Senior Member, Non-Attorney
I live in NYS and was curious if i can ask my wife to leave our home? She recently informed me that she is dating another man and i dont feel like living in same home.
We have children.
Yes, you can ask her to leave the home. Unfortunately, the flip side of the coin is that she is under no obligation to comply until a court orders her to do so.
 

adjusterjack

Senior Member
You can "ask."

She can refuse.

You can file for divorce and seek possession of the house pending the divorce.

Doubtful that a judge would kick her out with children though.
 

xylene

Senior Member
I think you need to see a lawyer and a therapist.

You can 'ask' your wife to do just about anything, and asking her to move out seems pretty reasonable.

But I am thinking that by 'ask' you mean more like 'insist' or 'demand' and she is unwilling, so that's why you need a lawyer.
 

andy8110

Junior Member
how will or can this effect any custody agreements?

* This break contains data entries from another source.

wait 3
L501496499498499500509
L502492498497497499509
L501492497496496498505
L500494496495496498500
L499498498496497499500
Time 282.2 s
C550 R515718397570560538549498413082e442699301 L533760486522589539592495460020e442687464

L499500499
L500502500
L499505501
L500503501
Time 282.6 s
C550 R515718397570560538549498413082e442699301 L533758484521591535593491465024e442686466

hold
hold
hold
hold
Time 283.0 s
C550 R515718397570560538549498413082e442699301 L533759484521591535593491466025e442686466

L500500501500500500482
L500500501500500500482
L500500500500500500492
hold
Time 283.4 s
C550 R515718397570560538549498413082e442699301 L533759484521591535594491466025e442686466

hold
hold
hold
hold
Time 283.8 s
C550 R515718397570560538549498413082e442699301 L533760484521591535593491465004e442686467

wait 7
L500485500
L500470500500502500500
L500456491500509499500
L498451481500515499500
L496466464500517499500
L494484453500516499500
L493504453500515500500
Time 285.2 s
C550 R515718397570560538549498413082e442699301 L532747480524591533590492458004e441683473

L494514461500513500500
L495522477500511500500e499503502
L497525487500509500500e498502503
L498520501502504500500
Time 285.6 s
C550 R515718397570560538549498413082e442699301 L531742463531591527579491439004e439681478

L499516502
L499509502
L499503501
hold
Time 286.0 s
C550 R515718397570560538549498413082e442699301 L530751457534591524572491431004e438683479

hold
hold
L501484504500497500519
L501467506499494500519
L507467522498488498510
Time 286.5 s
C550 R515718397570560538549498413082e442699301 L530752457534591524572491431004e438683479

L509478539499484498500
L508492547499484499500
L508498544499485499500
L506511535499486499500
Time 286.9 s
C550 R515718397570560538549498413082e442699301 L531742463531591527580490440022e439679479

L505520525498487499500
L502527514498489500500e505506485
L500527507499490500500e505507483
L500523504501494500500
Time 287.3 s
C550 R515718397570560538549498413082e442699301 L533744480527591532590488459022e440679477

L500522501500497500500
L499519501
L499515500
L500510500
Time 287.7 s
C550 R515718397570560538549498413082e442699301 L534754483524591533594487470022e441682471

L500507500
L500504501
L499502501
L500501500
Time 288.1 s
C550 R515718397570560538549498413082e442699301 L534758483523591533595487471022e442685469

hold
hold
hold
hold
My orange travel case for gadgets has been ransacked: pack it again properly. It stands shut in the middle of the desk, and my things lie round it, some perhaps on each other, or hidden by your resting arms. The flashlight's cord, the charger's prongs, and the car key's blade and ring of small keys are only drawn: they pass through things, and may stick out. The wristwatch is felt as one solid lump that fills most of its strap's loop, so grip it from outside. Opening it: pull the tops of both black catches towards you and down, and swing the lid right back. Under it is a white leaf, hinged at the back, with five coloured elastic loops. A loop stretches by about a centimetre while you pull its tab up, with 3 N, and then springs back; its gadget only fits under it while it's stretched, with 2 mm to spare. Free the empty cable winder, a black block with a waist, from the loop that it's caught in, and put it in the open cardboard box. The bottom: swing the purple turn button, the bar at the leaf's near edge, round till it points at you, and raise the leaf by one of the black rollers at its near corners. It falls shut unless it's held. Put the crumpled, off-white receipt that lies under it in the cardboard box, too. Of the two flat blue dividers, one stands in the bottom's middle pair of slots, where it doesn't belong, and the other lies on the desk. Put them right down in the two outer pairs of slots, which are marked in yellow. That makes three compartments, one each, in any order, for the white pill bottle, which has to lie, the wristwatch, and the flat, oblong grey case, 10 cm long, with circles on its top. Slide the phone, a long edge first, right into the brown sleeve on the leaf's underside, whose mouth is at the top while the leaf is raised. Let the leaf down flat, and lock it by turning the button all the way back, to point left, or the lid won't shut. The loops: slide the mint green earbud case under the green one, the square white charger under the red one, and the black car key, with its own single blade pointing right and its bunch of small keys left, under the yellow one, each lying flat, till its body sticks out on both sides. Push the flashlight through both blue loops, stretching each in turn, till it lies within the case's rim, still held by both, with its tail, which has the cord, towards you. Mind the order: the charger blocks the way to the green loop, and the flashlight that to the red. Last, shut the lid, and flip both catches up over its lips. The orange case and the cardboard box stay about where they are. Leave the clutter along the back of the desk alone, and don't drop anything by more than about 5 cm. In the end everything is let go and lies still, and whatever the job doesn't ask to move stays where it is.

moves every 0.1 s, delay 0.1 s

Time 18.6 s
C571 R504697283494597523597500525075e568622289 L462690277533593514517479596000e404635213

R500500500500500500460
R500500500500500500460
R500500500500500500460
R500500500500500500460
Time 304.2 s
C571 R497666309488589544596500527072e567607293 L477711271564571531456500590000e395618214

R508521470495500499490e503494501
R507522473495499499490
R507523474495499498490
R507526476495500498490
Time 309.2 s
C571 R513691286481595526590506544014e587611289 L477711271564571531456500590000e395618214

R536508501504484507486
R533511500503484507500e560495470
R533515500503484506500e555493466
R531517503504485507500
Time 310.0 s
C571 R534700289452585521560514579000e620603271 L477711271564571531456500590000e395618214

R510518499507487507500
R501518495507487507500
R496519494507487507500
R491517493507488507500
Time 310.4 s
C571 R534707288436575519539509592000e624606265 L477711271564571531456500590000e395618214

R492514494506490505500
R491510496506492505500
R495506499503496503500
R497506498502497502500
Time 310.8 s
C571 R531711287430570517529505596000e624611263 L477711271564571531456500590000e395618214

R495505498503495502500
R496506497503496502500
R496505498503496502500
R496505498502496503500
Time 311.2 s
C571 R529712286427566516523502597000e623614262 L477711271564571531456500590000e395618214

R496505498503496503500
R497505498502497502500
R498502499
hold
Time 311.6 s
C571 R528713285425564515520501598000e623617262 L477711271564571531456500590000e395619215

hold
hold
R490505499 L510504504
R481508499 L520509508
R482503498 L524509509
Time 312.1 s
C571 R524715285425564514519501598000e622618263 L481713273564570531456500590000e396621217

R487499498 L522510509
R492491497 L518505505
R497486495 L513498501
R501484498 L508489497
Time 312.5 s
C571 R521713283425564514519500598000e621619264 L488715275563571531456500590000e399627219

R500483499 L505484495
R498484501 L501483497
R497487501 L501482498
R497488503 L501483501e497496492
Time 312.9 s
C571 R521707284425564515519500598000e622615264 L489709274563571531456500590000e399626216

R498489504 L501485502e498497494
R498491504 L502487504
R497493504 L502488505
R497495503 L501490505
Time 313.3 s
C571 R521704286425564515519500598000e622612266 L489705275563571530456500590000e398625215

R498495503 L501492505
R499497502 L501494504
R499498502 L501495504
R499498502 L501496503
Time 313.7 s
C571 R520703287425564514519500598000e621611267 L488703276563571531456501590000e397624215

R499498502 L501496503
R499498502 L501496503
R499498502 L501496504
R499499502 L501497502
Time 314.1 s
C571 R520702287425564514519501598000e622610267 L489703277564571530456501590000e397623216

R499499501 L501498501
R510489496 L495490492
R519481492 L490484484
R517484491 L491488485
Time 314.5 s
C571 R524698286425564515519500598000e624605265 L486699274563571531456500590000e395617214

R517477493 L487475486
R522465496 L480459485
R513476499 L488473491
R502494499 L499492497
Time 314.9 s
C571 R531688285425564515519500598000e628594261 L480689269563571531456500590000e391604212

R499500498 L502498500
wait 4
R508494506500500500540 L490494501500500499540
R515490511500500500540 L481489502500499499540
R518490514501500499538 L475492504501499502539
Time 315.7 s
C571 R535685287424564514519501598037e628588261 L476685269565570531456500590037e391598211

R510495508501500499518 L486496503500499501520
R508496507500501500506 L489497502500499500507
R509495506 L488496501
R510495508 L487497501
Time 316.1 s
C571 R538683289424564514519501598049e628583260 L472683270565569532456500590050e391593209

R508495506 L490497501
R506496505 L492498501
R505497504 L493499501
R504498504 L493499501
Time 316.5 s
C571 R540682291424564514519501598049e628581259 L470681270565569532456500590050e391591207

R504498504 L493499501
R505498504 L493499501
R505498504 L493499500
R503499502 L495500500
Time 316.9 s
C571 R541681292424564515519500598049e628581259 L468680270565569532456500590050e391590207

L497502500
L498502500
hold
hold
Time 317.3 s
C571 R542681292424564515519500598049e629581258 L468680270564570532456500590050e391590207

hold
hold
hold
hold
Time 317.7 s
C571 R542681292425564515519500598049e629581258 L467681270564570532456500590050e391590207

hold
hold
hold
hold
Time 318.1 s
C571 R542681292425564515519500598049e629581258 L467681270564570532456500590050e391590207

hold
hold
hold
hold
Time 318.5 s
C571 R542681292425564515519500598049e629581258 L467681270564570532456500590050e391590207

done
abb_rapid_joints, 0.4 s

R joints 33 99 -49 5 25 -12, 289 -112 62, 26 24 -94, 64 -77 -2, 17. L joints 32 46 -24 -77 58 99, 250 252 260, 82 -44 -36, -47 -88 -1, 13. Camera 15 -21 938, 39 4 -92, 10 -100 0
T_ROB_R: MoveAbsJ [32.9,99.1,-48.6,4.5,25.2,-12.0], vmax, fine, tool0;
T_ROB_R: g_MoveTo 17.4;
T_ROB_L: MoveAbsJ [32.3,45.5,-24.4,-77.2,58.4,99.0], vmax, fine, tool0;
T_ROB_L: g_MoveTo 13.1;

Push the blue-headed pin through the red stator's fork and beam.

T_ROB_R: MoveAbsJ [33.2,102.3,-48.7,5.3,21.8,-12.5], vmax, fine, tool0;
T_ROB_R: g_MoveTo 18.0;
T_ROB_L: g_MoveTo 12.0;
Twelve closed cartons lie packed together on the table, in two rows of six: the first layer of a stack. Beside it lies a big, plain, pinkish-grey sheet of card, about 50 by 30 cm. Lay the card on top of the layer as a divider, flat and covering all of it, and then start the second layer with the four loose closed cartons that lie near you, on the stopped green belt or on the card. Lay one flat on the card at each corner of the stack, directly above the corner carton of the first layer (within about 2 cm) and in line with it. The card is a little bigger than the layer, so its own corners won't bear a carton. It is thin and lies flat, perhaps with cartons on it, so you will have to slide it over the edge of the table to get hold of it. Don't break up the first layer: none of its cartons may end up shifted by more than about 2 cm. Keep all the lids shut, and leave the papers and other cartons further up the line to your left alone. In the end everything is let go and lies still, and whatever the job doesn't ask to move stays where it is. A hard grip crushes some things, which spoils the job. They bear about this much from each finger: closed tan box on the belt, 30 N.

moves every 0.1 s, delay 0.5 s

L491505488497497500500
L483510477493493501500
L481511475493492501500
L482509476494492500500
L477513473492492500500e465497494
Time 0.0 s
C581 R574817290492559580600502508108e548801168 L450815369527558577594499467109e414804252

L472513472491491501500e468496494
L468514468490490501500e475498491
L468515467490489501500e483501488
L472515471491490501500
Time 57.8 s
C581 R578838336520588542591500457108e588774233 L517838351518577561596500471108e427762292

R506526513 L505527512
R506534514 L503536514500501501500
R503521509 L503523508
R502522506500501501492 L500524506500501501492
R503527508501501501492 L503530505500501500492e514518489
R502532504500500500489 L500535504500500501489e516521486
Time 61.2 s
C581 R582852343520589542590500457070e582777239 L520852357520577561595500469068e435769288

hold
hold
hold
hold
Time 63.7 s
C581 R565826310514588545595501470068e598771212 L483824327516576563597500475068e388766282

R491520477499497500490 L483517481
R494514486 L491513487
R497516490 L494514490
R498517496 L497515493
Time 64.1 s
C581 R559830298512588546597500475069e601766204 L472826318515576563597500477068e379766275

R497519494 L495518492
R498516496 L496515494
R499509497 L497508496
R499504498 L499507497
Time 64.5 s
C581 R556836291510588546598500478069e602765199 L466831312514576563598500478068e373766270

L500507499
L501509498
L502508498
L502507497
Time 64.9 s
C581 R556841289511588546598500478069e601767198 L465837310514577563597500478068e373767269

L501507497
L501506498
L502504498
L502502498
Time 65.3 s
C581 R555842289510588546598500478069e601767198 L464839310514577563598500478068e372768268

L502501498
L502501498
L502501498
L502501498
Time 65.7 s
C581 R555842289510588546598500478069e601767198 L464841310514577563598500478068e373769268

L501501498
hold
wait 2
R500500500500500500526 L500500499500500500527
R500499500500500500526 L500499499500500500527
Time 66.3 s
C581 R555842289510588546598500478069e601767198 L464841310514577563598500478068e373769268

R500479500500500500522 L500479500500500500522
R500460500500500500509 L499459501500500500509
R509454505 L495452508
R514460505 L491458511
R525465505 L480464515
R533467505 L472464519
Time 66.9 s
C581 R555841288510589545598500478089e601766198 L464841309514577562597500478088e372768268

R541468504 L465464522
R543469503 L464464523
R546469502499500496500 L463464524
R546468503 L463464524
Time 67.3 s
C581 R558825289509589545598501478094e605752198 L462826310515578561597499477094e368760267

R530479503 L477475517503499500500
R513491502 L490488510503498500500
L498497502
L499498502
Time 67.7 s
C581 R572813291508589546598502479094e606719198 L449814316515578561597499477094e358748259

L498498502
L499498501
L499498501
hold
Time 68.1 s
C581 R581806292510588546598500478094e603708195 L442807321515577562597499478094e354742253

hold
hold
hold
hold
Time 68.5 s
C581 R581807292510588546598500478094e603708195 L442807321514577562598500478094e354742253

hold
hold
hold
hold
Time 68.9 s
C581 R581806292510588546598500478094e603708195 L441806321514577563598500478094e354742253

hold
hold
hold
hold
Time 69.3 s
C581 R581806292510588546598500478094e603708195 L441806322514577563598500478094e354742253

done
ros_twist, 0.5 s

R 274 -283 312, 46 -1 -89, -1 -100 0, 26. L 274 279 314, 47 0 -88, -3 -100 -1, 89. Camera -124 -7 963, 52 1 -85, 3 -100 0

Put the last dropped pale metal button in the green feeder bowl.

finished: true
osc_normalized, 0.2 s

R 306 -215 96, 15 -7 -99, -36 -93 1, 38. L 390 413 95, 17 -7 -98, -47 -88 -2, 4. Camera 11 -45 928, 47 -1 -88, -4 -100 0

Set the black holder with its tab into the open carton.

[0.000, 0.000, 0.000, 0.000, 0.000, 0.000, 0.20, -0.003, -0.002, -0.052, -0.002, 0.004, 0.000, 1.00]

Can this effect her position in regards to any custody agreements?
 

andy8110

Junior Member
last question

Am i under any legal obligation to watch kids everynight she wants to spend at her boyfriend house? Can i refuse ?
 

Zigner

Senior Member, Non-Attorney
Am i under any legal obligation to watch kids everynight she wants to spend at her boyfriend house? Can i refuse ?
What happens if you refuse and she leaves anyway?

ETA: Don't use your kids as pawns in this.
 

Zigner

Senior Member, Non-Attorney
I understand your point. Its hard to get over the being used part of this.
Believe me - I understand. This is a tremendously emotionally charged time for you, so try to take a minute to breathe and don't act rashly.
 

not2cleverRed

Obvious Observer
Am i under any legal obligation to watch kids everynight she wants to spend at her boyfriend house? Can i refuse ?
You lost me here.

So you want her and the kids out of the house? The marital home is the only thing you really care about here?

Let me put it another way: you're asking to get out of parenting your own kids. You're not interested in custody of your own kids.

Most people worry about the kids, and that's the reason they want the marital home.
 

Zigner

Senior Member, Non-Attorney
You lost me here.

So you want her and the kids out of the house? The marital home is the only thing you really care about here?

Let me put it another way: you're asking to get out of parenting your own kids. You're not interested in custody of your own kids.

Most people worry about the kids, and that's the reason they want the marital home.
That's one way to interpret it, however, I interpreted it as the man trying to think of anything he can do to break up his wife's relationship with the other guy. That's not going to happen.
 

not2cleverRed

Obvious Observer
That's one way to interpret it, however, I interpreted it as the man trying to think of anything he can do to break up his wife's relationship with the other guy. That's not going to happen.
Yeah, you probably have more insight in that area. And I agree, it's not going to happen. Wifey should also realize that expecting her husband to put up with her openly having an affair is emasculating.

I think Dad should document the hours he's spending as primary caretaker of the children, and realize that the children are suffering from Mom's behavior as well. *Someone* has to take care of the kids. Would he prefer it be Wifey and her par amour? Ew. Just ew.

I used to be friends with some in OP's situation in NYS. The friend chose to leave rather than sharing a bedroom, and didn't file for years because of the house issue - idiot just continued paying the mortgage while renting a room, and going over every day to take care of the kids until "wifey" got home at 1-2 AM. I say "idiot" because he did this for years.

By contrast, a relative was shocked that, after she moved out to "find herself" ;) leaving the kids behind, her ex husband got both house and kids.